The partnership is modelled on a similar underground mining joint venture at the Company’s Obuasi Redevelopment Project in Ghana between AUMS Ghana and Accra-based, wholly Ghanaian-owned Rocksure and will help build local specialised mining capacity.
“We’re working with our experienced mining contractors to assist in establishing local joint ventures for long-term transfer of sustainable skills, and to continue building on our sustainable local procurement programmes,” commented Sicelo Ntuli, AngloGold Ashanti’s Chief Operating Officer: Africa.
“AngloGold Ashanti is building sustainable local procurement programmes that will allow it to stimulate economic and social development at all of its operations, evidenced by the significant contribution Geita has made to the fiscus and people of Tanzania.”
AngloGold Ashanti’s annual expenditure with indigenous Tanzanian suppliers has almost tripled to $162mn since 2016. The company’s local team in Tanzania has set itself an ambitious target of 60% to 70% of all expenditures with indigenous Tanzanian companies, by 2025.
Scope 3 Emissions
In addition, AngloGold Ashanti’s Geita Gold Mine has awarded a two-year fuel transportation contract, worth approximately $10.8m a year, to two local contractors - one of which is originally from Geita.
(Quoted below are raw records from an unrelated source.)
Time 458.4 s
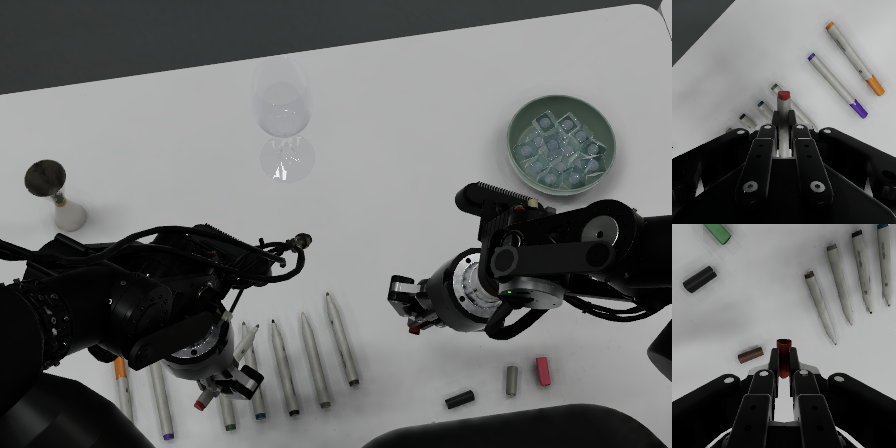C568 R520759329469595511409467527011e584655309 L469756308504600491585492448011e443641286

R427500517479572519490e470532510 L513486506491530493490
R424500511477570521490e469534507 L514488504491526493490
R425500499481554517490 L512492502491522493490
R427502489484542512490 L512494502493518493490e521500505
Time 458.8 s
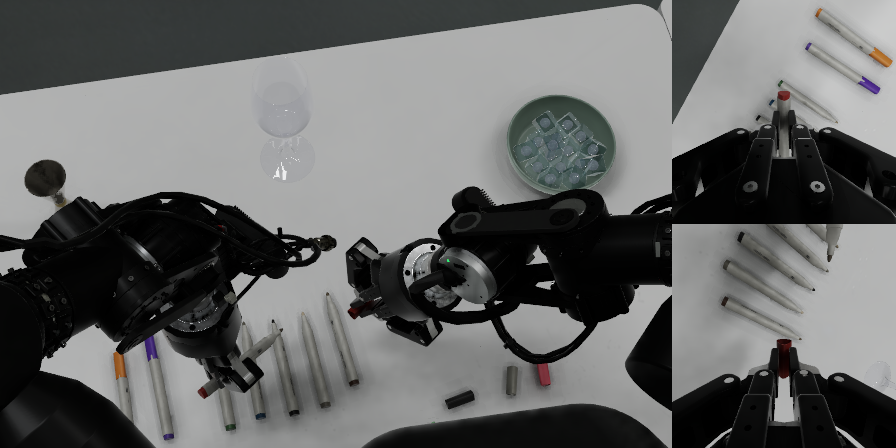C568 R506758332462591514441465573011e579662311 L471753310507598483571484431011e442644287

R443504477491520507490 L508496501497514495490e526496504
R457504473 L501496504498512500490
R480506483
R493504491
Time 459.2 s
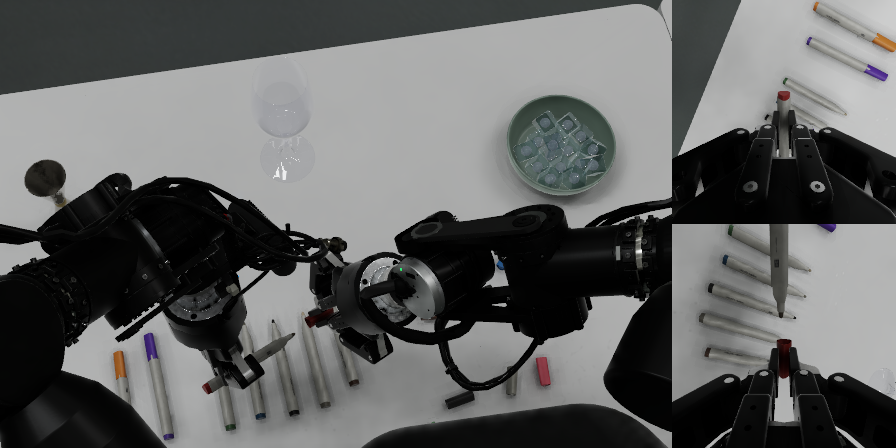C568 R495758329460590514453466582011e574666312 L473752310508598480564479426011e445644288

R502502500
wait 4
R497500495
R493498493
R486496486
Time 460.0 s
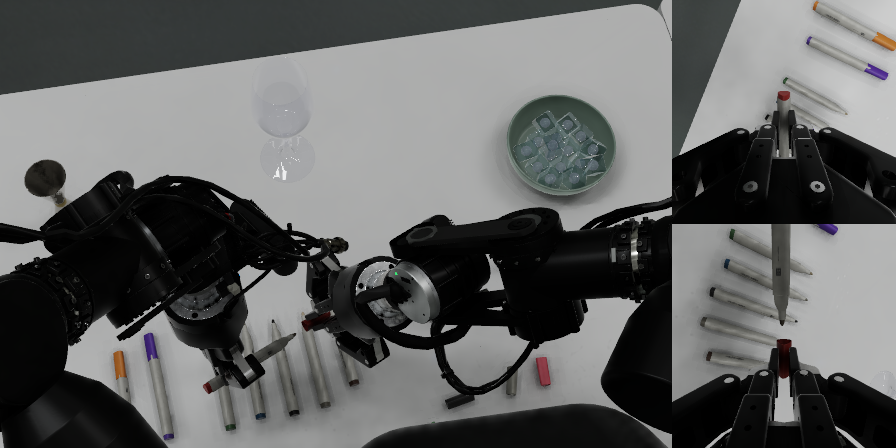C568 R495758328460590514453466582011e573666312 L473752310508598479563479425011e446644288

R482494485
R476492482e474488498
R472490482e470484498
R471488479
This is in line with the mine’s commitment to contribute to the economies of host communities. The Geita-based company was part of Geita Mine’s supply chain capacity building initiative for host community suppliers, a partnership between the Mine and the National Economic Empowerment Council.
To influence Scope 3 emissions, trucks are to be compliant with EURO IV emissions standards, tankers are to be made of an aluminium alloy material to reduce weight and the age of the fleet will be maintained at less than six years.
Diversity & Inclusion
The contractors already employ women fuel tanker drivers, fulfilling the Mine’s requirements for diversity and inclusion. The two contractors both own workshop facilities in Geita town and participate in social initiatives aimed at uplifting the lives of host community residents.
AngloGold Ashanti has been operating at Geita Gold Mine for more than 20 years, with the project initially a single pit mine, evolving now to a predominantly underground operation, employing 5,700 employees and contractors.
Earlier this year, the Government of Tanzania recognized AngloGold Ashanti’s contribution to the economy of the country, awarding it for its outstanding performance in a number of areas, including environmental and safety performance, corporate social investment, the best taxpayer in the mining sector, the runners up in local business content and overall best performer in the mining sector in Tanzania in 2019/2020.
Geita Gold Mine
Geita, one of AngloGold Ashanti’s flagship mines, is located in north-western Tanzania in the Lake Victoria goldfields of Mwanza region, about 120km from Mwanza and 4km west of the town of Geita. It has been in operation as a large-scale mine since 2000.